O que há em ti?
Responda rápido a si mesmo: o que há em ti?
Todos estão abismados e chocados com o último acontecimento no Hait. Em todos os jornais, programas de tevê, revistas, não se fala mais de nada. Nada chama mais atenção do que o terremoto que vitimou milhares de pessoas e praticamente destruiu Porto Príncipe, a capital do Haiti.
Mas, retome meu raciocínio e responda a si mesmo, de coração: o que há em ti?
Quantos minutos dura esse choque? Quanto tempo você demora para perceber o quanto Deus é bondoso contigo, o quanto o mundo lá fora é algoz e o quanto a vida é curta e frágil?
Quanto tempo por dia você se dedica ao próximo, a só pensar e fazer coisas boas? Você ajuda os outros? Você se ajuda?
O Haiti está ao seu lado. Às vezes o Haiti está dentro de nós. Dentro do nosso coração, dentro da nossa mente.
Caetano já havia cantado sobre o Haiti há muitos anos, talvez eu esteja apenas parafraseando a letra da canção que ele majestosamente escreveu. Em certos momentos da melodia e, principalmente no refrão, ele diz que "o Haiti não é aqui, o Haiti é aqui". Os apelos que ouvimos e lemos durante toda a música ao mesmo tempo nos acalenta, de vivermos em um país que, apesar das dificuldades, ainda está muito bem, obrigado, mas ao mesmo tempo nos chama a atenção para isto; que o Haiti é apenas um retrato frágil e sofrido da nossa própria existência.
Enquanto muitos de nós apenas pensa no próprio umbigo, se preocupa apenas com o próprio nariz, se lamenta de não ter conquistado isso ou aquilo ou se intriga de vizinhos, parentes, termina namoros por bobagens, diz que o pão dormido está duro, que o queijo está perdendo a validade, que a água do chuveiro elétrico está com um cheiro estranho e que apareceu uma pequena mancha na pontinha da sua unha do seu dedo do pé... muitos passam fome, estão morando em condições subumanas e não tem sequer as mínimas condições de saúde para buscar um trabalho ou até mesmo o que dar de comer aos filhos. Espere, não estou me referindo ao Haiti, estou me referindo àquela favela vizinha à sua casa, aquele conglomerado de barracos que "destroe" e polui a "beleza" da nossa, da sua cidade. Estou me referindo àquele garoto de seis anos, pé no chão e sem camisa, que está ao lado do seu carro do ano, financiado, mas você tem dinheiro para as parcelas, e que quer apenas alguns trocados para poder chegar em casa com algum dinheiro e não apanhar mais uma vez do pai alcoolatra e da mãe drogada. Me refiro aos que dormem na rua, aos que deitam na calçada do seu prédio, onde você paga um horror de condomínio e todo mês tem bate-boca com a síndica. Me refiro ao adolescente que furtou ou roubou o seu celular de R$ 200,00 e você ainda está pagando as parcelas do mesmo, o que te faz sentir ódio daquele moleque toda vez que recebe a fatura do cartão de crédito. Ele vendeu o seu celular por R$ 50,00 ou trocou por pedras de crack, literalmente o seu celular virou fumaça.

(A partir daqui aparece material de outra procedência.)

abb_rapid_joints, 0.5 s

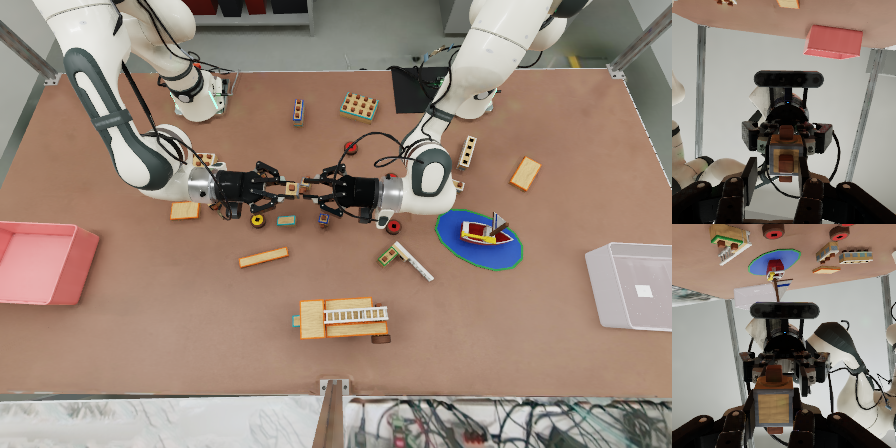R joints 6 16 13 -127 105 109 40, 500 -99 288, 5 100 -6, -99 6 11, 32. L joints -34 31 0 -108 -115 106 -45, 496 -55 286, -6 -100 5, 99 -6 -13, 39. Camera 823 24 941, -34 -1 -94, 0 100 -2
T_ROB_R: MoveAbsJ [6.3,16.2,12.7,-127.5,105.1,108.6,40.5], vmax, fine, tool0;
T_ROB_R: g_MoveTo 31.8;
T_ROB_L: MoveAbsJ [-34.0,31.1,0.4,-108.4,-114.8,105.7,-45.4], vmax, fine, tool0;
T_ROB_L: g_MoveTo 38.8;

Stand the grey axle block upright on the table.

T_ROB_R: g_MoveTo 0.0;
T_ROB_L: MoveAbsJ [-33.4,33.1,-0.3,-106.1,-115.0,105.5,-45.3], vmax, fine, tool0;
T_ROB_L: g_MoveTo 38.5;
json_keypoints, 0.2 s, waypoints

Enquanto escrevo esse texto, enquanto milhões de pessoas passam fome, enquanto pais de família não tem o que dar de comer aos seus filhos, enquanto milhares lutam debaixo do que restou de Porto Príncipe, enquanto dezenas de jogadores de futebol estão engordando sua conta bancária às custas de patrocinadores medíocres que são bancados por nós, consumidores, enquanto nossos políticos discutem quem coloca o filho de quem em qual cargo comissionado e acha pouco a remuneração de vinte salários mínimos mensais, enquanto alguns compram um meião de futebol, pois a meia social é pequena para esconder maços de cinquenta e de cem Reais, enquanto isso, mais uma vítima do nosso descaso cultural e social nasce em alguma maternidade em algum subúrbio, em alguma periferia. E não é culpa minha, não é culpa sua, provavelmente a culpa é dele. Enquanto a gente perde tempo fazendo e se preocupando com tanta coisa, enquanto a gente acha que não dá para a gente resolver, tudo isso vai acontecendo debaixo do nosso nariz e a única coisa que a gente faz de forma célere e eficiente é apertar o nariz para não sentir o fedor.
Como diz Caetano..."Pense no Haiti, reze pelo Haiti".
O Haiti não está tão longe assim. E o que o terremoto causou foi apenas jogar para debaixo da poeira um problema que a humanidade certamente não está nem de perto interessada em resolver.